Она беременна и ждет ребенка. Обоим не суждено жить. Через пять с половиной месяцев она скончается вместе с новорожденным мальчиком.
Последняя записочка от нее Герцену: «Единственному, неизменному, милому другу моему, моему кровному и духовному близнецу…»
* * *
«Мне в будущем ничего нет, и нет мне будущего»,– написал Герцен Марии Рейхель, близкому другу семьи.
Спустя несколько месяцев он сядет за «Былое и думы».
Спустя несколько лет – станет за печатный станок вольного русского слова.
«Где не погибло слово, там и дело еще не погибло… Повиноваться противно своему убеждению, когда есть возможность не повиноваться,– безнравственно… Свобода лица – величайшее дело; на ней и только на ней может вырасти действительная воля народа. В себе самом человек должен уважать свою свободу и чтить ее не менее, как в ближнем, как в целом народе».

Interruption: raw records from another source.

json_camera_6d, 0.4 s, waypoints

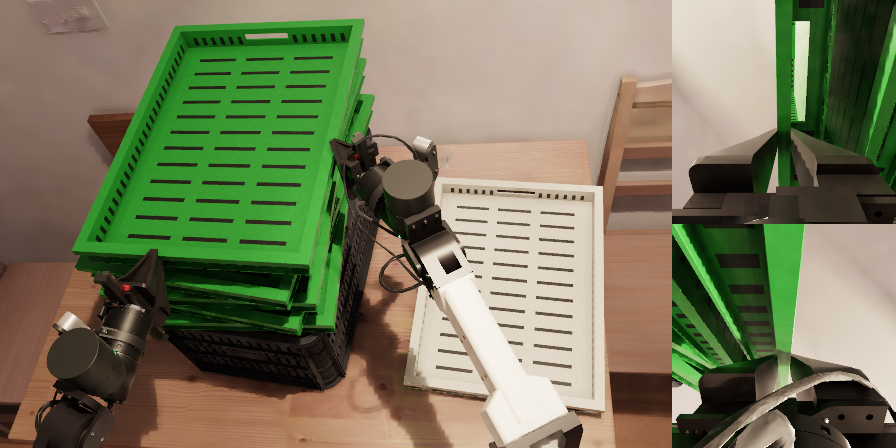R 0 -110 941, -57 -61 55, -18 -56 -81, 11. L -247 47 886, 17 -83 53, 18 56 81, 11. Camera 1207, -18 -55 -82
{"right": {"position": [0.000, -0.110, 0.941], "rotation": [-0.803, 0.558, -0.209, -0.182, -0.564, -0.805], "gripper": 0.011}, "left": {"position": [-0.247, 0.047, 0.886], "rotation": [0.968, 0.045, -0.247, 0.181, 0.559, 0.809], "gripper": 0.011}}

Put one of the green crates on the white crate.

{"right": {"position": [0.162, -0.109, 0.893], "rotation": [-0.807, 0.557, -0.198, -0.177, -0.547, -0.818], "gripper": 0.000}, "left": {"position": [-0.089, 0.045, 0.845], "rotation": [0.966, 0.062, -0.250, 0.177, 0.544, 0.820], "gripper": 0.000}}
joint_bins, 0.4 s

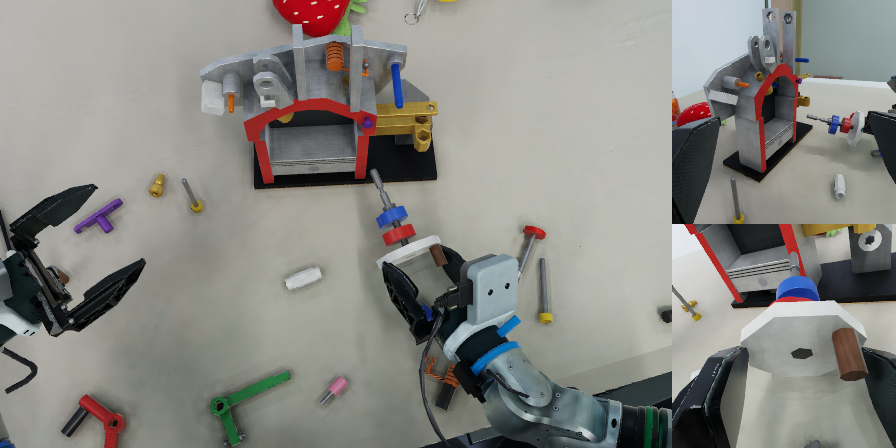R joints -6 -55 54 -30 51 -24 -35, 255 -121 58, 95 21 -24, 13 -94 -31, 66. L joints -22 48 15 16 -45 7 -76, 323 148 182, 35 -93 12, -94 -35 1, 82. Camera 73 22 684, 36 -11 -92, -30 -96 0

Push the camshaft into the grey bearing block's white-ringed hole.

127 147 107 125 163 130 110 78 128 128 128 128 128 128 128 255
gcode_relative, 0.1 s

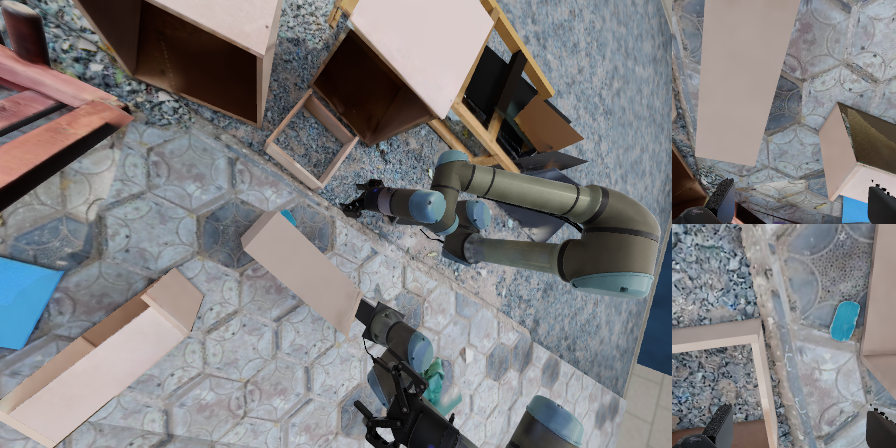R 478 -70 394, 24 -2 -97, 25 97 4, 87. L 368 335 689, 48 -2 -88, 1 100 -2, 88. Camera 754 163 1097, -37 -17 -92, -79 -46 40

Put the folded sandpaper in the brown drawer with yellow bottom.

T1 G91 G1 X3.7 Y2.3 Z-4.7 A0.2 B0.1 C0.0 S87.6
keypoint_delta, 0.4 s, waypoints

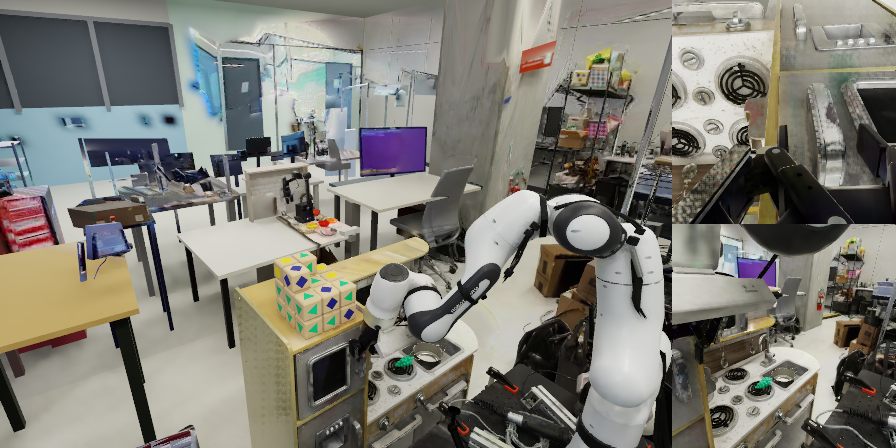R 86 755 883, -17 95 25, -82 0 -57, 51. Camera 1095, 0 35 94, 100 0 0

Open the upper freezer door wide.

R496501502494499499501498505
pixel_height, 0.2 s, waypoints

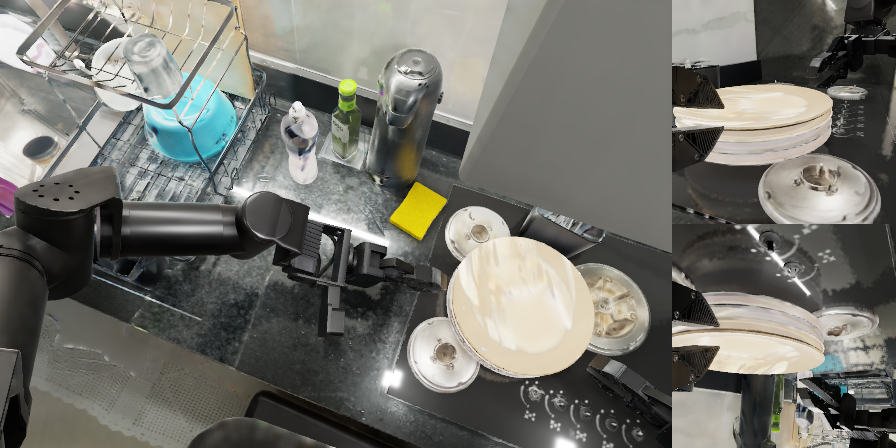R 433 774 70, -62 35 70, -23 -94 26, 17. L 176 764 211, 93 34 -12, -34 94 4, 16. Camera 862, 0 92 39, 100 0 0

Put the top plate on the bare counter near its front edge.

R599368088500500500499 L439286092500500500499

Поборник свободы и гласности, достоинства и независимости личности и народа, он ведал тяжесть каждого шага.
К тем, кто жаждал и жаждет быстрых и гарантированных результатов, обращал он свою трезвую речь: «Как будто кто-нибудь (кроме нас самих) обещал, что все в мире будет изящно, справедливо и идти как по маслу».
Надежда на исполнение вымечтанного идеала? «Рим не исполнил ни Платонову республику, ни вообще греческий идеал. Средние века не были развитием Рима».
И нам казалось, что вечные идеи добра и справедливости, доставшиеся от прошлого, вот-вот исполнятся, или уже исполнились, при устройстве социализма – стоит лишь вычесть неисчислимые человеческие жертвы, приказной правопорядок и отсутствие свободы.
Оказалось: вычесть нельзя.
Оказалось: вместе с этим вычлось основное. Суть.
ЛИЧНОЕ ДЕЛО
ГЕРЦЕН Александр Иванович (псевдоним – Искандер), революционер, писатель, философ.
Родился в 1812 году в Москве. Внебрачный сын богатого помещика И. А. Яковлева. В 1833 году окончил Московский университет, где организовал революционный кружок. Был арестован. Шесть лет провел в ссылке. Автор множества философских и публицистических статей, а также беллетристических произведений «Кто виноват?», «Доктор Крупов», «Сорока-воровка». В 1853 году основал в Лондоне Вольную Русскую типографию, где печатался журнал «Колокол». Главная книга его жизни, шедевр русской классической литературы – «Былое и думы».
Был женат дважды.
Умер в Париже в 1870 году. Похоронен в Ницце.